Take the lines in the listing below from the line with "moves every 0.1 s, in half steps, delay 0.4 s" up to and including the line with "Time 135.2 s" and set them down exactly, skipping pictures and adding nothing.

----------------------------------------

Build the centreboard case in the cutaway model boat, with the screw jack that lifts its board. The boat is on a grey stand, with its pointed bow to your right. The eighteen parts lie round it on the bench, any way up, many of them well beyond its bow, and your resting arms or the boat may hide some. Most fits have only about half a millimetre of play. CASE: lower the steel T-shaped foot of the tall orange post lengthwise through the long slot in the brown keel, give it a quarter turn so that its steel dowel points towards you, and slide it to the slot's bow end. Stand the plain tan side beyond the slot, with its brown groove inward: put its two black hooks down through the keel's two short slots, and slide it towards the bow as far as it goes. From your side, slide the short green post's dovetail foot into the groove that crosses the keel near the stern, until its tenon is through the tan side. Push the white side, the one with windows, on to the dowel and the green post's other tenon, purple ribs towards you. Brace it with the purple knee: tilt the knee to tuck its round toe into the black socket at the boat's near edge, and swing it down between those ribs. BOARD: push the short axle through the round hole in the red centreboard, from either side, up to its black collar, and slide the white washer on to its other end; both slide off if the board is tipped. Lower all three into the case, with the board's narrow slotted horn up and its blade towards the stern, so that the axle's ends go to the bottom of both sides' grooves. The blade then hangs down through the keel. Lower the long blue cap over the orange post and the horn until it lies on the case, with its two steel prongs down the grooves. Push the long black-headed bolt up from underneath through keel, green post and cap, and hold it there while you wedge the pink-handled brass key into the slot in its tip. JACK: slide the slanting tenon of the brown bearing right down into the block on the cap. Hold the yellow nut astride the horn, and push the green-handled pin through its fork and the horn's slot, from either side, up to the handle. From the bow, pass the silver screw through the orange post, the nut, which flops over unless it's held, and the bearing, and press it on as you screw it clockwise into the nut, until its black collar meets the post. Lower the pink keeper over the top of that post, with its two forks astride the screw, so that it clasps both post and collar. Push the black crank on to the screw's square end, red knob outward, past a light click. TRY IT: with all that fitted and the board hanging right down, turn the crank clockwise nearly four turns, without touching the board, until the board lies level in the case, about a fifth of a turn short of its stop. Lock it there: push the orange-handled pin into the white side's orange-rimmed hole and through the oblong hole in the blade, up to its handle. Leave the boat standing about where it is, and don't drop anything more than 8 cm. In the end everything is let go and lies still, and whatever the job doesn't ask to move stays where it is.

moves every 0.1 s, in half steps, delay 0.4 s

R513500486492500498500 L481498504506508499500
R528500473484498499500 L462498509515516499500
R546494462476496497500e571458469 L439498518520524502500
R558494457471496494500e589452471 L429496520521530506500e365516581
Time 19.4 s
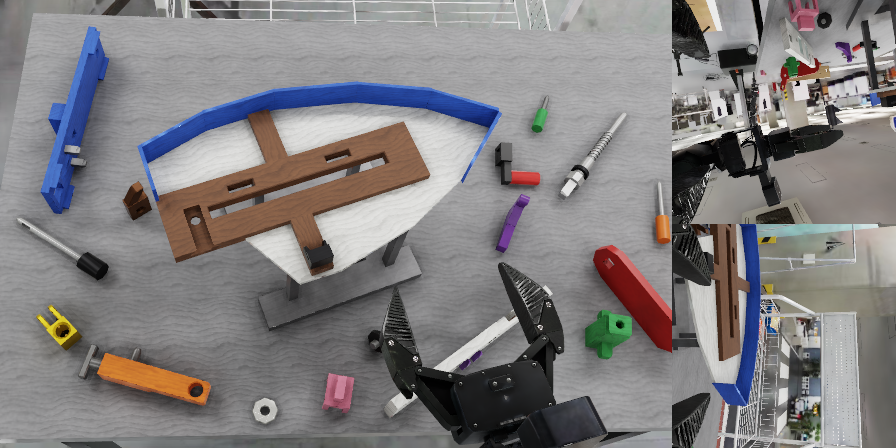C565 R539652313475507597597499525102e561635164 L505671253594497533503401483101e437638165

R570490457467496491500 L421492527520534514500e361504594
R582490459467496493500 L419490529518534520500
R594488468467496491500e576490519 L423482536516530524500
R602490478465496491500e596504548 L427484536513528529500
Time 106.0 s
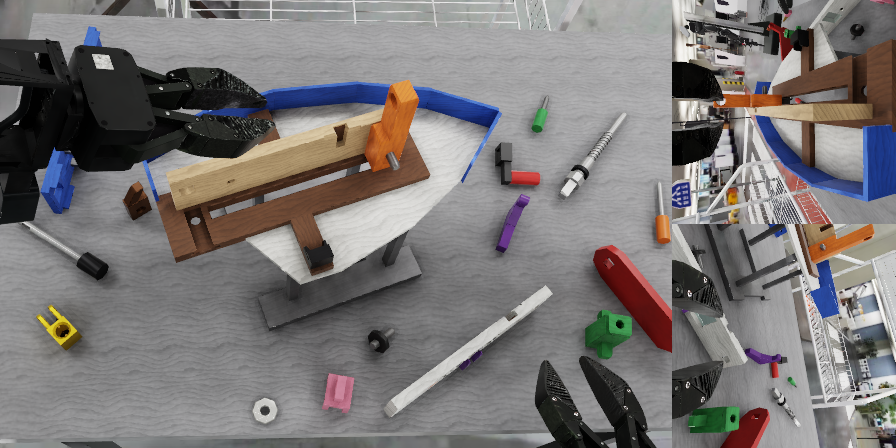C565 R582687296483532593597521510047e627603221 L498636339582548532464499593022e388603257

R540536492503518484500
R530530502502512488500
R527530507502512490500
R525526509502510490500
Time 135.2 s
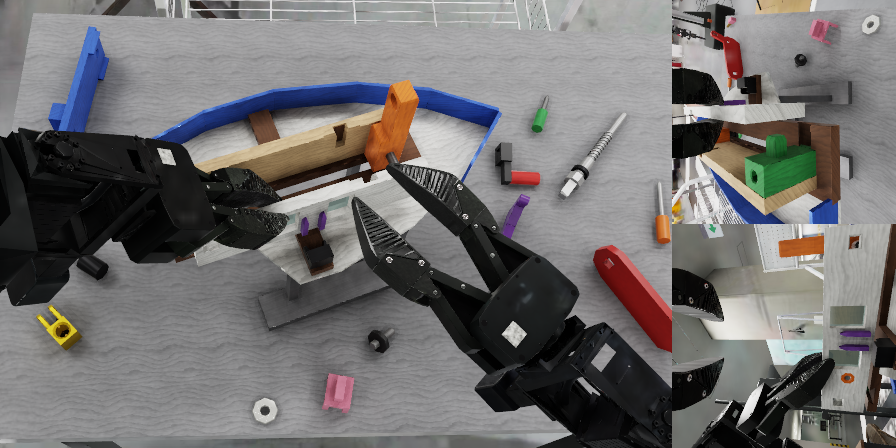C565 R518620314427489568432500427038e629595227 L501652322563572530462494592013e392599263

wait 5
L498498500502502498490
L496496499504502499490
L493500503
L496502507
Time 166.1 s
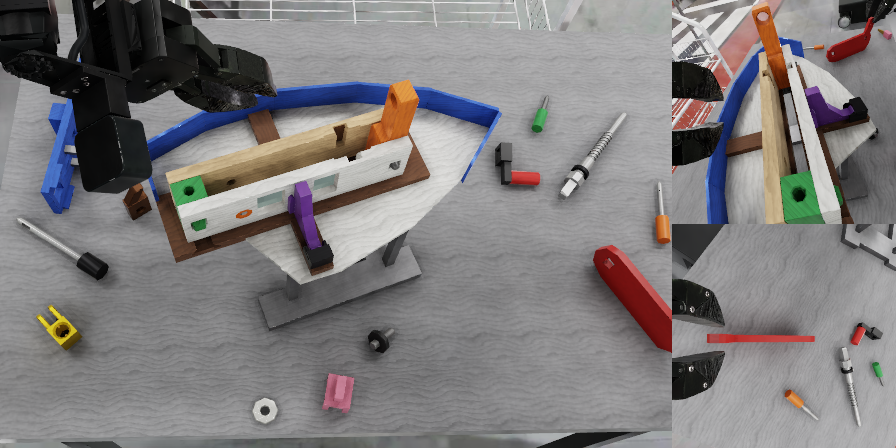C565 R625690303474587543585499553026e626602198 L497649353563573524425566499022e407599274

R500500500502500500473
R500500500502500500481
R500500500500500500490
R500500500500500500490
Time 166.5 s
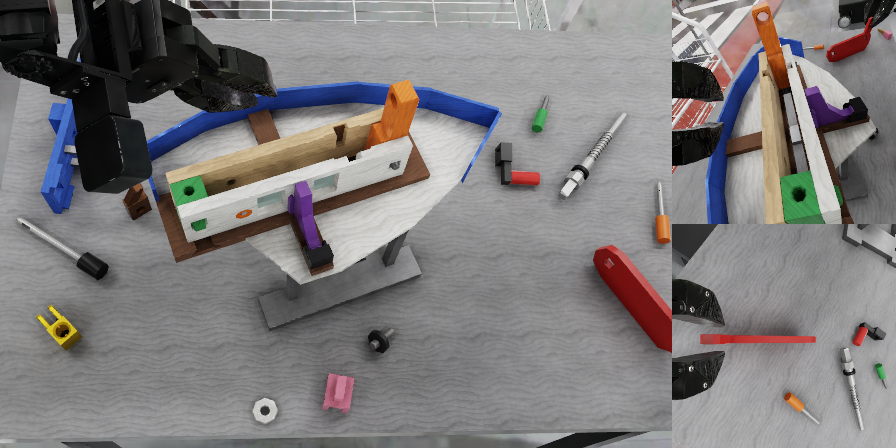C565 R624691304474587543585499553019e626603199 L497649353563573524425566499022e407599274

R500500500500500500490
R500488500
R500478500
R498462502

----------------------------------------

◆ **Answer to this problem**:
moves every 0.1 s, in half steps, delay 0.4 s

R513500486492500498500 L481498504506508499500
R528500473484498499500 L462498509515516499500
R546494462476496497500e571458469 L439498518520524502500
R558494457471496494500e589452471 L429496520521530506500e365516581
Time 19.4 s
C565 R539652313475507597597499525102e561635164 L505671253594497533503401483101e437638165

R570490457467496491500 L421492527520534514500e361504594
R582490459467496493500 L419490529518534520500
R594488468467496491500e576490519 L423482536516530524500
R602490478465496491500e596504548 L427484536513528529500
Time 106.0 s
C565 R582687296483532593597521510047e627603221 L498636339582548532464499593022e388603257

R540536492503518484500
R530530502502512488500
R527530507502512490500
R525526509502510490500
Time 135.2 s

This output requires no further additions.